Though Hakkinen's arrival would ultimately coincide with McLaren's dwindling form - forcing him to wait until 1997 for a long awaited maiden win -, two world titles on the bounce in 1998 and 1999 proved the good guys can eventually prevail.

David CoulthardTest driver with Williams
Receiving his opportunity in the wake of Ayrton Senna's tragic death at the 1994 San Marino Grand Prix, though Williams originally hoped to lure Heinz-Harald Frentzen from Sauber as their own direct rival to Michael Schumacher, the German's reluctance to switch saw the team turn to David Coulthard instead.

First signed to Williams-Renault as test driver in 1993 to dovetail with a F3000 campaign, the Scot began the year intending to assume a similar role only to eventually be called up to fill the legendary shoes of the late Senna.

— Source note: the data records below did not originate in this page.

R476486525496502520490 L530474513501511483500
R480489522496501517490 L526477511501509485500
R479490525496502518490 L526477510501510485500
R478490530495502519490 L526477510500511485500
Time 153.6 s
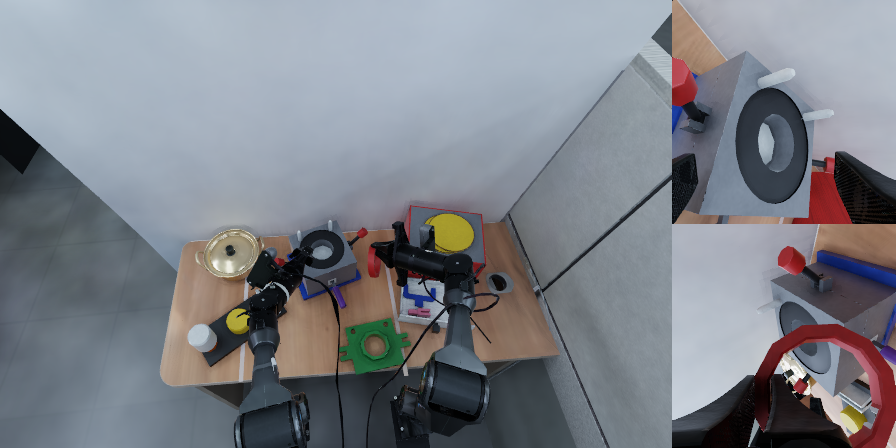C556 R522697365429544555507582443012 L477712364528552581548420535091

Leaving Williams with a relatively inexperienced line-up for a title-defending season, the team had hoped Coulthard could emulate Damon Hill before him - after he was also a surprise test driver-to-race driver signing for the team a year earlier -, but Renault subsequently put pressure on the team to get a bigger 'name' in the car.

As such, Coulthard was forced to swap seats with Nigel Mansell on four occasions, creating a friction that prompted him to seek an alternative deal elsewhere. However, Williams fought to retain Coulthard and he stayed with the team full-time for another season before ducking out of his deal a year early to join McLaren from 1995.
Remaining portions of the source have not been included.